Rinehart's wealth rankings between 2013 and 2019 were adversely impacted by the fall in the wholesale iron ore price and the fall in the AUD/USD exchange rate. In May 2016, she had fallen from wealthiest Australian in 2011 to fourth, with AUD6.06 billion, surpassed by property developer Harry Triguboff, with AUD10.62 billion. By 2020, according to The Australian Financial Review, Rinehart had an estimated net worth of AUD28.89 billion and was restored to the mantle of the wealthiest Australian; it was a title that she has maintained since that date, progressively increasing her net worth, year on year.

===Wealth rankings===

| Year | Financial Review Rich List |  | Forbes Australia's 50 richest |  |
| Rank | Net worth A$ | Rank | Net worth US$ |
| 2006 | 8 | $1.80 billion |  |  |
| 2007 | 4 | $4.00 billion | 14 | $1.00 billion |
| 2008 | 5 | $4.39 billion | 6 | $2.40 billion |
| 2009 | 4 | $3.47 billion | 7 | $1.50 billion |
| 2010 | 5 | $4.75 billion | 9 | $2.00 billion |
| 2011 | 1 | $10.31 billion | 1 | $9.00 billion |
| 2012 | 1 | $29.17 billion | 1 | $18.00 billion |
| 2013 | 1 | $22.02 billion | 1 | $17.00 billion |
| 2014 | 1 | $20.01 billion | 1 | $17.60 billion |
| 2015 | 1 | $14.02 billion | 1 | $12.30 billion |
| 2016 | 4 | $6.06 billion | 2 | $8.50 billion |
| 2017 | 3 | $10.40 billion | 1 | $14.8 billion |
| 2018 | 3 | $12.68 billion | 1 | $17.4 billion |
| 2019 | 2 | $13.81 billion | 1 | $14.8 billion |
| 2020 | 1 | $28.89 billion |  |  |
| 2021 | 1 | $31.06 billion |  |  |
| 2022 | 1 | $34.00 billion |  |  |
| 2023 | 1 | $37.41 billion |  |  |
| 2024 | 1 | $40.61 billion | 1 | $30.8 billion |
| 2025 | 1 | $38.11 billion |  |  |

Legend
| Icon | Description |
| Steady | Has not changed from the previous year |
| Increase | Has increased from the previous year |
| Decrease | Has decreased from the previous year |

===Philanthropy===
In a 2006 Business Review Weekly article reviewing the way Australia's rich support philanthropy, it was noted that Rinehart prefers to keep a low profile, partly to avoid being "harassed by other charities" and partly for reasons of privacy. Rinehart is publicly known for visiting girls' orphanages in Cambodia and is on the expert advisory board of SISHA, a Cambodian non-profit organisation campaigning against human trafficking, in particular by rescuing and assisting sexually exploited women and children.
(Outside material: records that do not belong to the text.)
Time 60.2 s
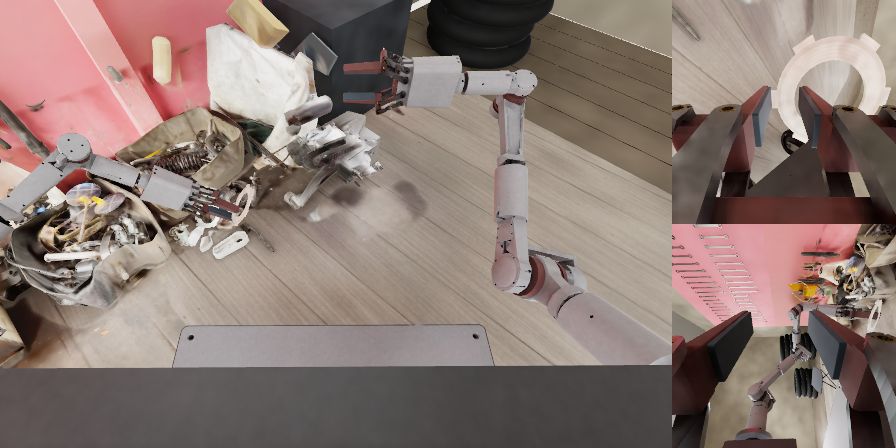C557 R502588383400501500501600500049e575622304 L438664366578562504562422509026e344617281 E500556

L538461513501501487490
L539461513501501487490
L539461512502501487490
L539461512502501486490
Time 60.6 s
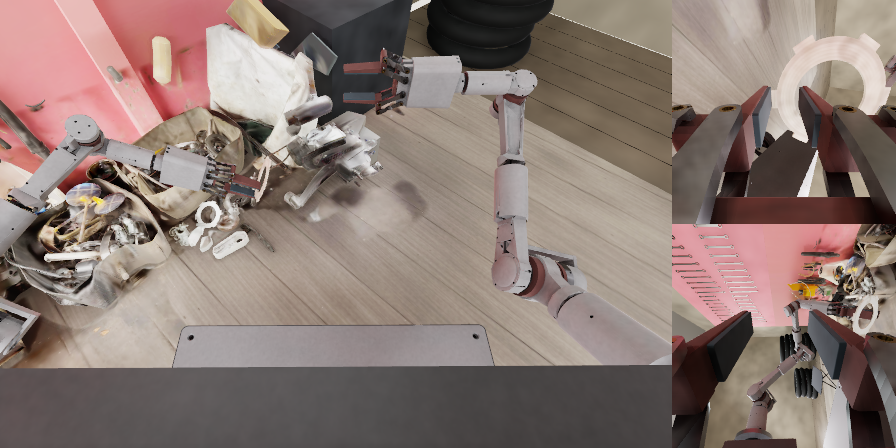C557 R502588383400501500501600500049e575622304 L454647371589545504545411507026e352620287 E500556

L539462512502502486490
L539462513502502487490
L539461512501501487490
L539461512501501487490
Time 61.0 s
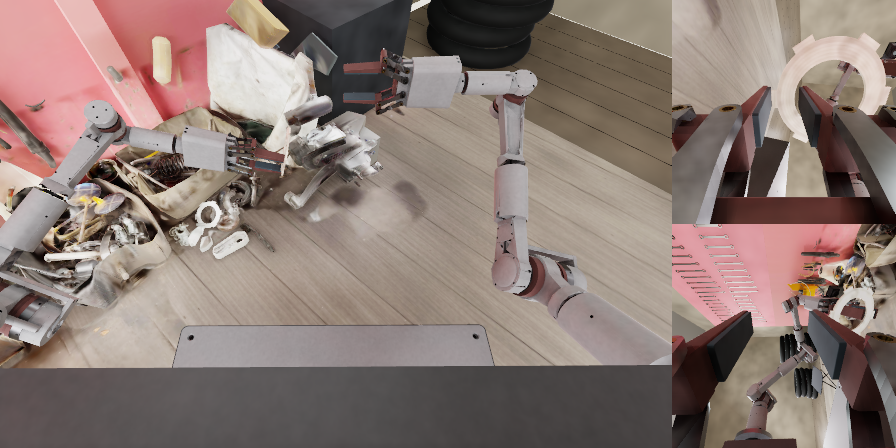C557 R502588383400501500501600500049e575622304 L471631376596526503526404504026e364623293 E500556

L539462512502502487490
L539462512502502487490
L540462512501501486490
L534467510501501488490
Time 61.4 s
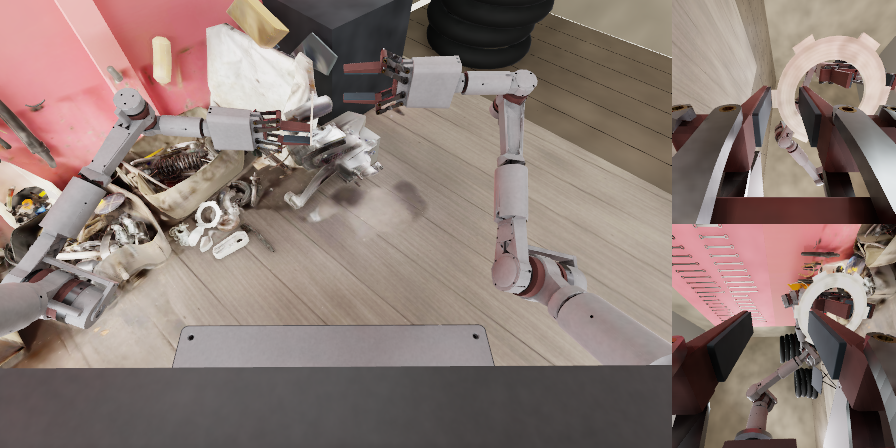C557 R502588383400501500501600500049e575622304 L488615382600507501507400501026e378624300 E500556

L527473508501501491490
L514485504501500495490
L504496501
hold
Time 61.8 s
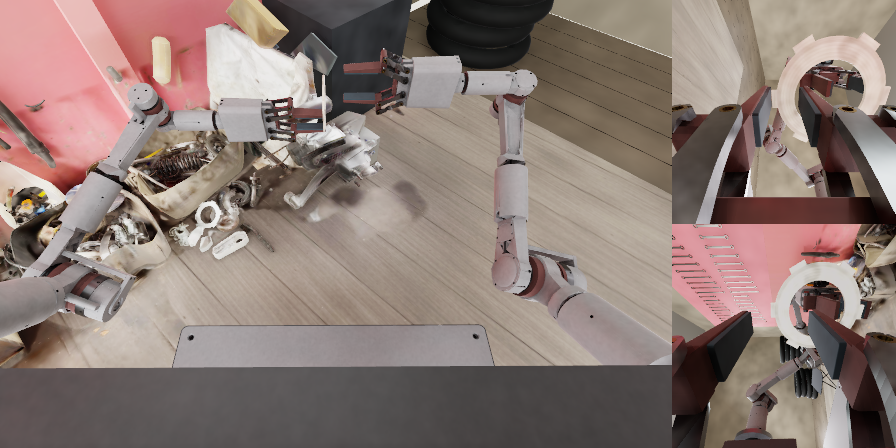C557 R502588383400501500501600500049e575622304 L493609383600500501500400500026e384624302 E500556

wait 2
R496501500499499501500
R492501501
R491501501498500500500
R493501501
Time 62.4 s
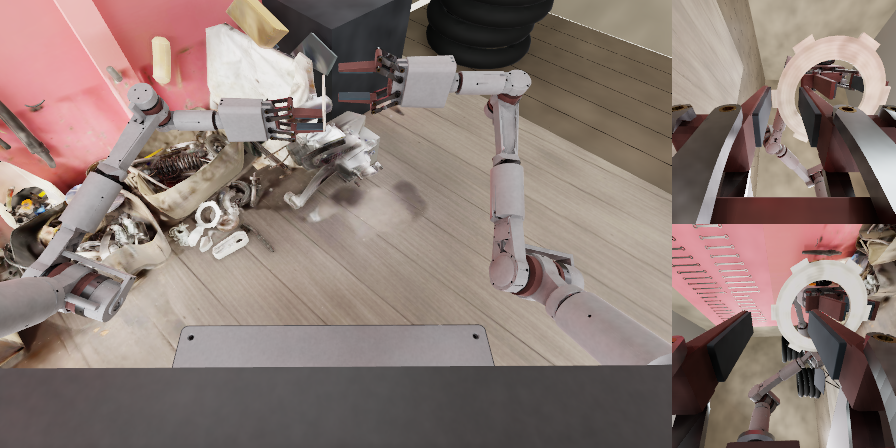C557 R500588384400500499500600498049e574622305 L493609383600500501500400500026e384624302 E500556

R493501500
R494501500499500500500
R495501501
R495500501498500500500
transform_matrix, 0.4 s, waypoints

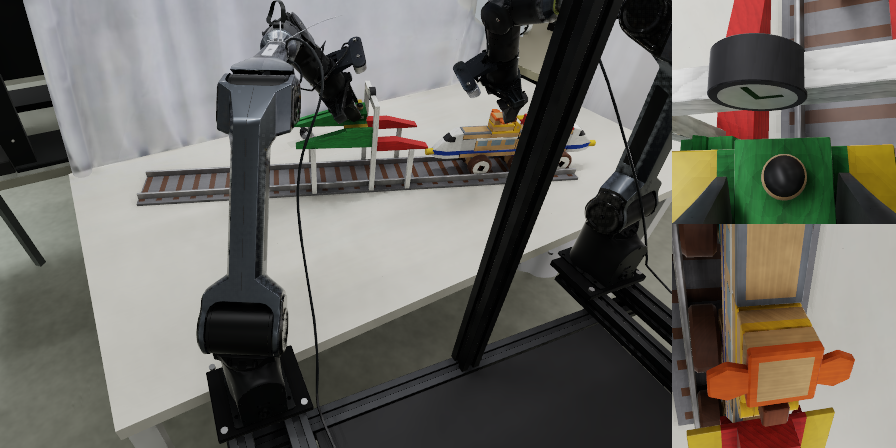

In 2012 Swimming Australia announced a $10 million funding arrangement over four years with the Georgina Hope Foundation in conjunction with Hancock Prospecting. The deal supports the Australian Swim Team through direct payments to elite and targeted development swimmers, as well supporting lesser known sports such as synchronised swimming. The arrangement was renewed for a further two years in August 2015 and includes naming rights to various Swimming Australia events, including the Australian Swimming Championships. In 2019, the sporting group described Rinehart as "part of [the] team" and "part of the swimming family."

==Awards and recognitions==
Bond University awarded Rinehart an honorary doctorate in 2013 "in recognition of her commitment and contribution to the Australian economy and wider community."

In 2022, Rinehart was appointed as an Officer of the Order of Australia (AO) in the 2022 Australia Day Honours for "distinguished service to the mining sector, to the community through philanthropic initiatives, and to sport as a patron".

In 2025, Forbes listed her 52nd amongst World's 100 most powerful women.